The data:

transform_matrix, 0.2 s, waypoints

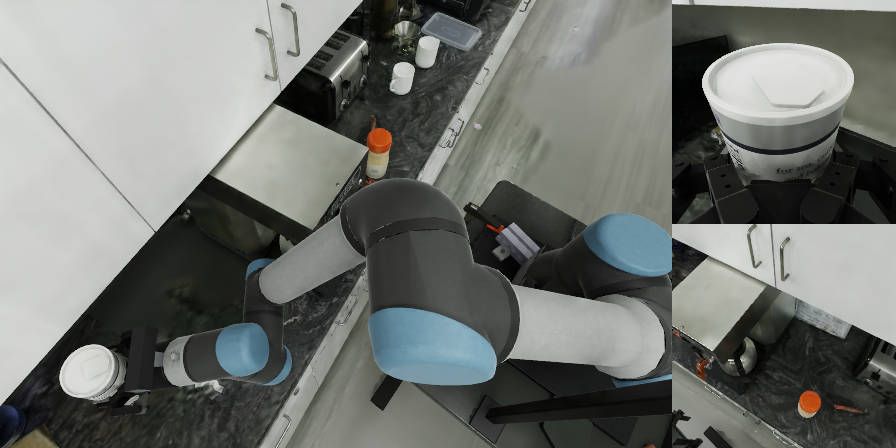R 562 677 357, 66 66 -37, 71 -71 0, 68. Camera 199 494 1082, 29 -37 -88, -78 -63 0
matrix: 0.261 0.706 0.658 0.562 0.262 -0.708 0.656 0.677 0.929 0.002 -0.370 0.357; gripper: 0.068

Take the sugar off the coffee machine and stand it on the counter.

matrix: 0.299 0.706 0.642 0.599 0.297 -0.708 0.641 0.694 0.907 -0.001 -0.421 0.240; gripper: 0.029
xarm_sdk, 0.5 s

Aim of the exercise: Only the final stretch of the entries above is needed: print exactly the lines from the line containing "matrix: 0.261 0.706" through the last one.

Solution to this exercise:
matrix: 0.261 0.706 0.658 0.562 0.262 -0.708 0.656 0.677 0.929 0.002 -0.370 0.357; gripper: 0.068

Take the sugar off the coffee machine and stand it on the counter.

matrix: 0.299 0.706 0.642 0.599 0.297 -0.708 0.641 0.694 0.907 -0.001 -0.421 0.240; gripper: 0.029
xarm_sdk, 0.5 s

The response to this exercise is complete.